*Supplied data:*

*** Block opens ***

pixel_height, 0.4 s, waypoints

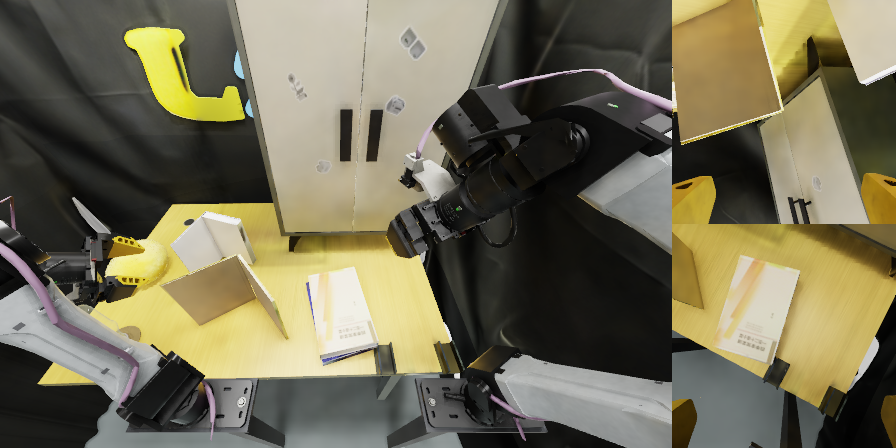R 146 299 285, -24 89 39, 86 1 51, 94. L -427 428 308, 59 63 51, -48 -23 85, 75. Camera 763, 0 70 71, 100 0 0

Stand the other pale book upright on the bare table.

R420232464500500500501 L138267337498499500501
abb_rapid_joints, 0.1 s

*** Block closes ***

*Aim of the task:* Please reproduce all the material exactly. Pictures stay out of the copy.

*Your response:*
pixel_height, 0.4 s, waypoints

R 146 299 285, -24 89 39, 86 1 51, 94. L -427 428 308, 59 63 51, -48 -23 85, 75. Camera 763, 0 70 71, 100 0 0

Stand the other pale book upright on the bare table.

R420232464500500500501 L138267337498499500501
abb_rapid_joints, 0.1 s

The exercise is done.